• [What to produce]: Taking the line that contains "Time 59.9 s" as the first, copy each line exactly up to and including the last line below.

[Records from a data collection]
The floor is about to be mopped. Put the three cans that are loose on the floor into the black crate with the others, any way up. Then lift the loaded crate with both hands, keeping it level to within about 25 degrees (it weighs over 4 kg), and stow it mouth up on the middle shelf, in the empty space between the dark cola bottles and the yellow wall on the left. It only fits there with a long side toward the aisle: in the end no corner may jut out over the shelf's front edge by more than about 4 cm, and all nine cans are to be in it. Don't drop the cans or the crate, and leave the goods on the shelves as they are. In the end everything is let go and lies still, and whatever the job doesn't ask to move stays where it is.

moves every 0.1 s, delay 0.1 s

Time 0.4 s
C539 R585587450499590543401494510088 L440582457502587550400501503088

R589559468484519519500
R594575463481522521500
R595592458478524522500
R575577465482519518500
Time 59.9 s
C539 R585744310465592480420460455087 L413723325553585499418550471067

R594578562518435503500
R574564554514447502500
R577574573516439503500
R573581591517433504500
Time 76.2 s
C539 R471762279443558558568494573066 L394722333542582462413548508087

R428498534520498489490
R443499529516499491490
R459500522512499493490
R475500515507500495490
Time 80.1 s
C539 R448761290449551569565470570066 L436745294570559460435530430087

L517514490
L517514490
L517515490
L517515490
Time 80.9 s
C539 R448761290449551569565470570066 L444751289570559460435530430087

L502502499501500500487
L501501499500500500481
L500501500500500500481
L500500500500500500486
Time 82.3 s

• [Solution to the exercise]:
Time 59.9 s
C539 R585744310465592480420460455087 L413723325553585499418550471067

R594578562518435503500
R574564554514447502500
R577574573516439503500
R573581591517433504500
Time 76.2 s
C539 R471762279443558558568494573066 L394722333542582462413548508087

R428498534520498489490
R443499529516499491490
R459500522512499493490
R475500515507500495490
Time 80.1 s
C539 R448761290449551569565470570066 L436745294570559460435530430087

L517514490
L517514490
L517515490
L517515490
Time 80.9 s
C539 R448761290449551569565470570066 L444751289570559460435530430087

L502502499501500500487
L501501499500500500481
L500501500500500500481
L500500500500500500486
Time 82.3 s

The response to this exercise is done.